Here is the backstory.

The Fourth Amendment to the Constitution was written to protect the quintessentially American right to be left alone. It was enacted in the aftermath of egregious violations of colonial privacy by British soldiers and agents.

The typical violation of privacy came in the form of British soldiers knocking on the door of a colonial home—or breaking it down—bearing a general warrant. A general warrant, issued by a secret court in London or by colonial courts here whose judges were loyal to the king, permitted the bearer to search wherever he wished and seize whatever he found.

The Fourth Amendment was ratified to force the government to focus its searches on evidence of crimes for which the government had probable cause, and to protect the privacy and security of “persons, houses, papers, and effects” by requiring search warrants before the government could invade any of them.

The warrants must be issued by a neutral judge, must be based on probable cause of crime sworn to under oath, and must specifically describe the place to be searched and the person or things to be seized.

In the early 1960s, the Supreme Court realized that the use of electronic surveillance was just as much a search as a physical search, and it required search warrants for the government to be able to use at trial whatever it learned from the surveillance. This is universally accepted today as the contemporary understanding of the Fourth Amendment. Yet, it applies only to searches by government agents or their use of evidence obtained from electronic surveillance. It does not pertain to informants.

Stated differently, the feds and the states need search warrants to bug your bedroom, your office or your cellphone, but they do not need a search warrant to threaten, bribe or employ your neighbor or colleague or brother-in-law to engage you in a conversation about personal behavior and then report the contents of that conversation to them.

The government’s argument is that you have waived your right to privacy by trusting the person to whom you were speaking, and that waiver obviates the need for a search warrant.

But the use of an informant can be as invasive as the use of a wiretap. Because the informant is usually capable of getting in the face of the person being surveilled, his presence is a direct violation of the Fourth Amendment’s protection of “persons.” Since the informant can often prod the person to say what he might not say if unprodded, the use of informants is arguably more invasive of privacy—and hence more violative of the Fourth Amendment—than a wiretap silently recording a conversation.

Now back to Jan. 6 at the Capitol. The Department of Justice requires approval by FBI management before an agent can engage an informant. Thus, senior FBI personnel knew that a trusted member of the Proud Boys—trusted by the Proud Boys and by the FBI—had advised one of their agents that the group had no plans for violence or disruption of a governmental function. We also know that senior FBI personnel knew that personal injury and property damage were happening at the Capitol and they did nothing to stop it.

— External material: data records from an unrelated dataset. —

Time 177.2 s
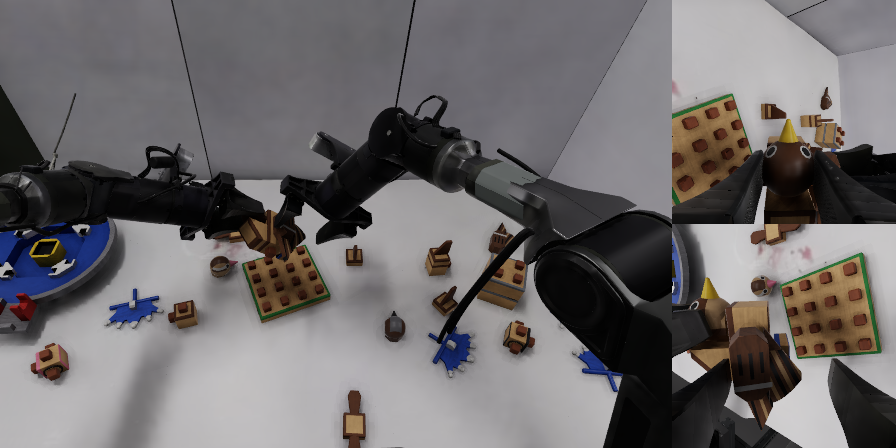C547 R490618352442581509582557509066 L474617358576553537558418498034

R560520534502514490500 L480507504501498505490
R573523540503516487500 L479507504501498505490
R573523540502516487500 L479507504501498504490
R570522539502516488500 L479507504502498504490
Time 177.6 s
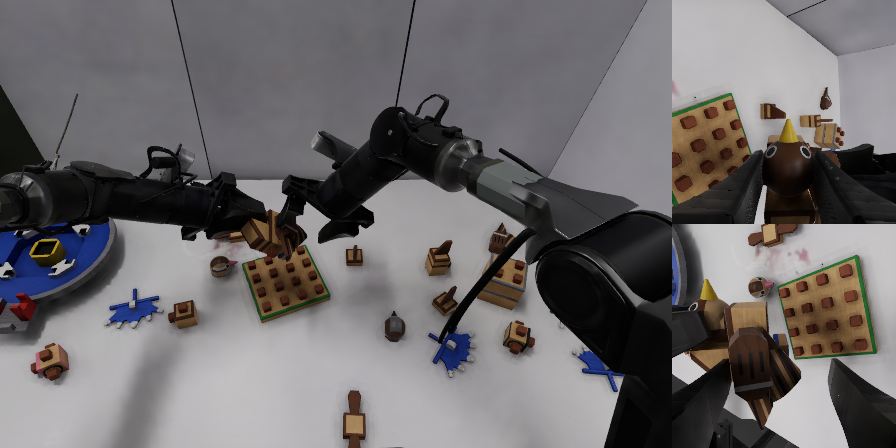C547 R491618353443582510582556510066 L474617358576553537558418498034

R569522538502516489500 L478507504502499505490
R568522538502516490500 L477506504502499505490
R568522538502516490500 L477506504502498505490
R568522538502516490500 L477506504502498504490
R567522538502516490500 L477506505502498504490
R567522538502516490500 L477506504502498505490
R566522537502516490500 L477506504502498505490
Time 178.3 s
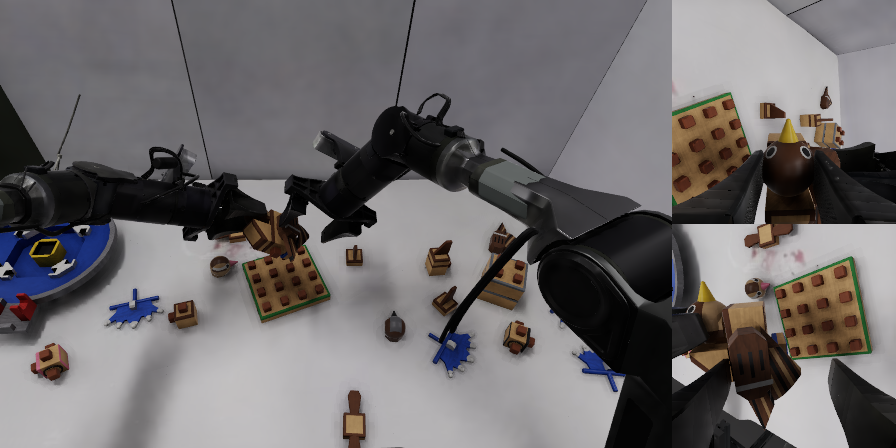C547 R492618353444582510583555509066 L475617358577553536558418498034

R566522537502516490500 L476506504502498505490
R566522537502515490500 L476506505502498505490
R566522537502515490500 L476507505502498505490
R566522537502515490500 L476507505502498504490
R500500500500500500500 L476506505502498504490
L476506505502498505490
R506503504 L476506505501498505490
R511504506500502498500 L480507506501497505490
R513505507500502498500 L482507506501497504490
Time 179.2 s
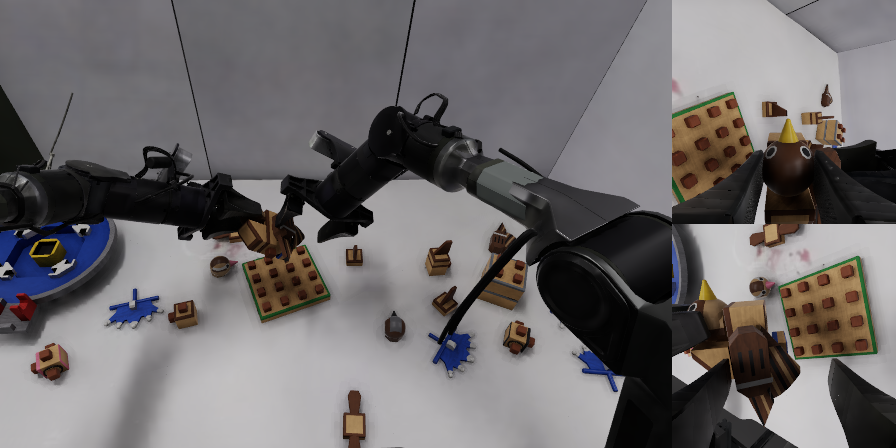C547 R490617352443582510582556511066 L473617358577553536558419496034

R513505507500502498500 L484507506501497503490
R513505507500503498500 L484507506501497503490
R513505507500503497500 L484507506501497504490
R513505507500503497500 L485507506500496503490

The Times reporters promised anonymity to their sources. But their identity is now of paramount importance to some of the folks whom the FBI has arrested and whom federal prosecutors have charged with felonies. If the feds have an eyewitness who works for them—even though his presence at the scene was unconstitutional—and whose testimony contradicts the prosecutors’ narrative, the feds have a moral and legal obligation to reveal all this to defense counsel.

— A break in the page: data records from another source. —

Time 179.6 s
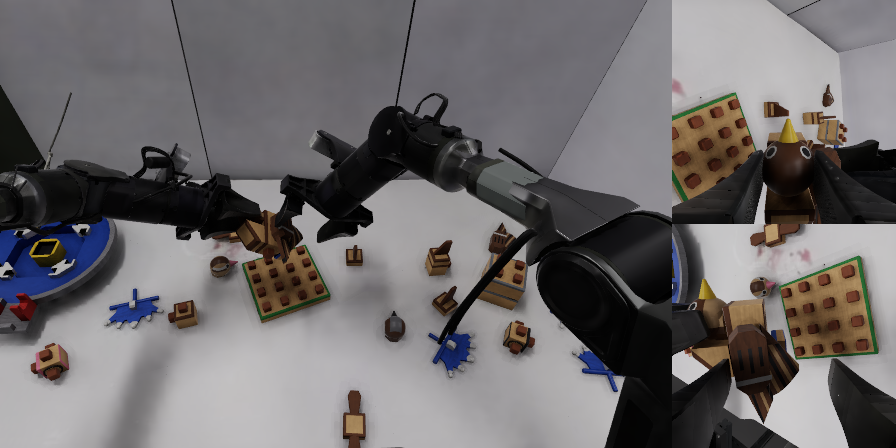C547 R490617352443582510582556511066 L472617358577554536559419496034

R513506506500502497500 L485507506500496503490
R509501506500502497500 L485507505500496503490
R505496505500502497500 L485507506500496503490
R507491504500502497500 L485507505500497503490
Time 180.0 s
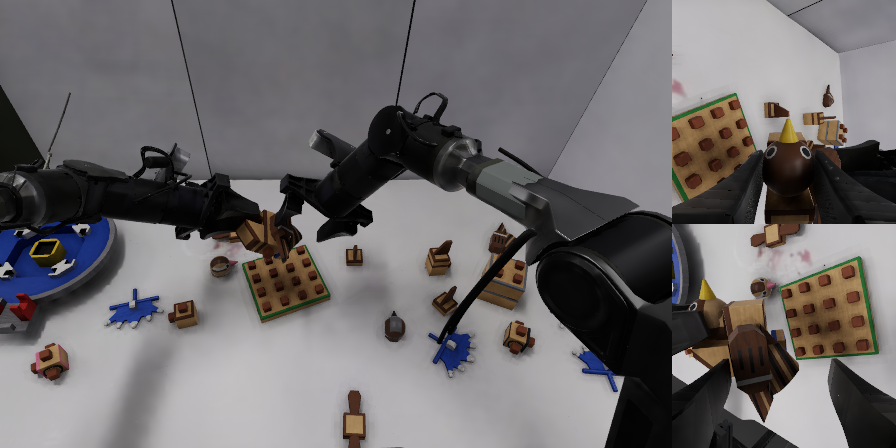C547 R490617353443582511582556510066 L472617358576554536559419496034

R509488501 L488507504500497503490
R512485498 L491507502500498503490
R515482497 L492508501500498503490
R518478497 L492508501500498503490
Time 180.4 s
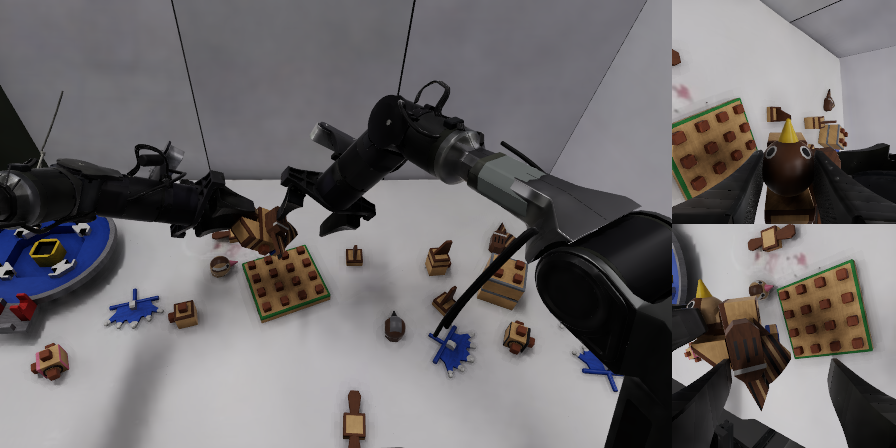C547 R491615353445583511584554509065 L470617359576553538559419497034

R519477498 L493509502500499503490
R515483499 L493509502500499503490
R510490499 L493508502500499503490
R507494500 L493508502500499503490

Who knows what the FBI knew of Jan. 6 ahead of time—and did nothing—or why it conveniently looked the other way during the events in the Capitol? We do know that every FBI agent and federal prosecutor has taken an oath to uphold the Constitution, whether convenient or not.

The Fourth Amendment is the framers’ value judgement that the privacy of all persons is a greater moral good than the government’s convenience. It is an intentional obstacle to law enforcement to keep it respectful of our rights. Why do we hire the FBI to protect our safety but permit it to invade our liberty?